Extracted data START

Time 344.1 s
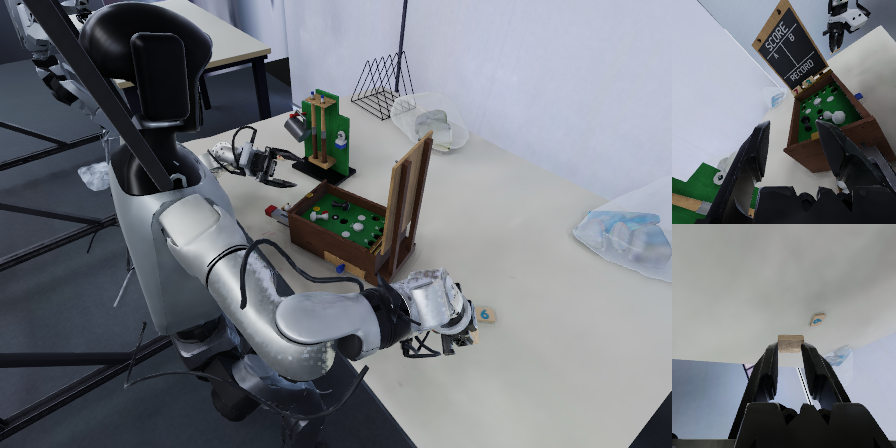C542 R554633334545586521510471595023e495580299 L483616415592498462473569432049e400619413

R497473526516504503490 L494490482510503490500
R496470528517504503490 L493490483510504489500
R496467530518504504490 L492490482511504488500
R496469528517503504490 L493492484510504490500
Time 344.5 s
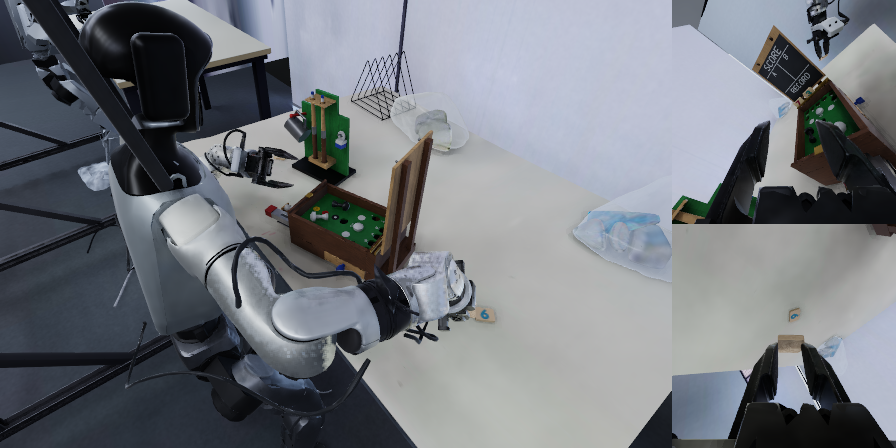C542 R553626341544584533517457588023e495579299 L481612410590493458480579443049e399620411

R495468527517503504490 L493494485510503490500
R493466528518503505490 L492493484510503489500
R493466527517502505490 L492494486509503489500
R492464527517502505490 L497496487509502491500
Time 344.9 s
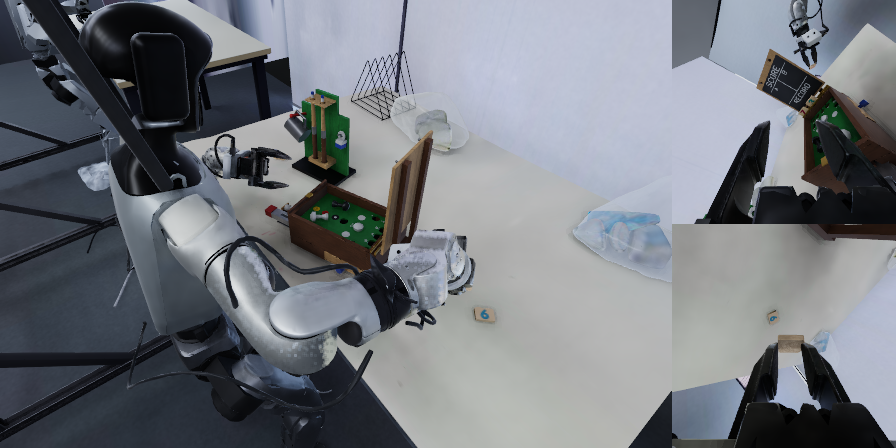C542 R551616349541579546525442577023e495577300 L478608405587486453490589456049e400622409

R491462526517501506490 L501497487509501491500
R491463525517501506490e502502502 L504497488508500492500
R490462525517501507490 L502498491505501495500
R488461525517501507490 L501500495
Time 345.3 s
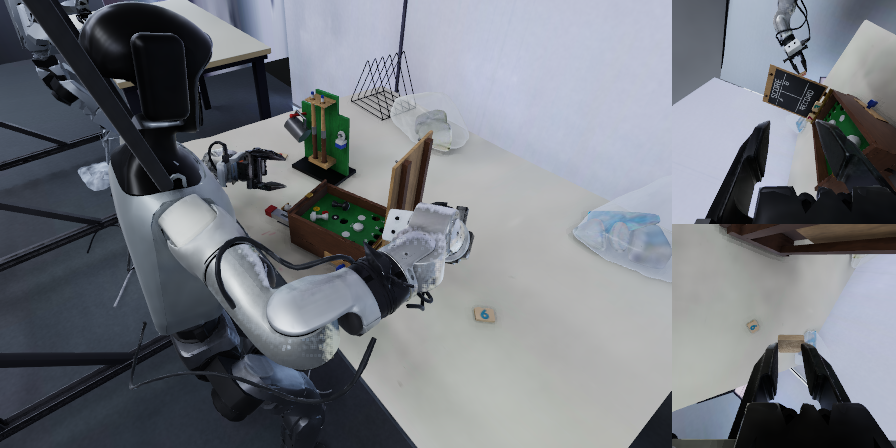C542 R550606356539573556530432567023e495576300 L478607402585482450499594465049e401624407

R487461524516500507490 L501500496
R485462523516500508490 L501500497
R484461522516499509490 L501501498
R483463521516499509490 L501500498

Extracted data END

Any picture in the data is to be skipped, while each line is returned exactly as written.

Time 344.1 s
C542 R554633334545586521510471595023e495580299 L483616415592498462473569432049e400619413

R497473526516504503490 L494490482510503490500
R496470528517504503490 L493490483510504489500
R496467530518504504490 L492490482511504488500
R496469528517503504490 L493492484510504490500
Time 344.5 s
C542 R553626341544584533517457588023e495579299 L481612410590493458480579443049e399620411

R495468527517503504490 L493494485510503490500
R493466528518503505490 L492493484510503489500
R493466527517502505490 L492494486509503489500
R492464527517502505490 L497496487509502491500
Time 344.9 s
C542 R551616349541579546525442577023e495577300 L478608405587486453490589456049e400622409

R491462526517501506490 L501497487509501491500
R491463525517501506490e502502502 L504497488508500492500
R490462525517501507490 L502498491505501495500
R488461525517501507490 L501500495
Time 345.3 s
C542 R550606356539573556530432567023e495576300 L478607402585482450499594465049e401624407

R487461524516500507490 L501500496
R485462523516500508490 L501500497
R484461522516499509490 L501501498
R483463521516499509490 L501500498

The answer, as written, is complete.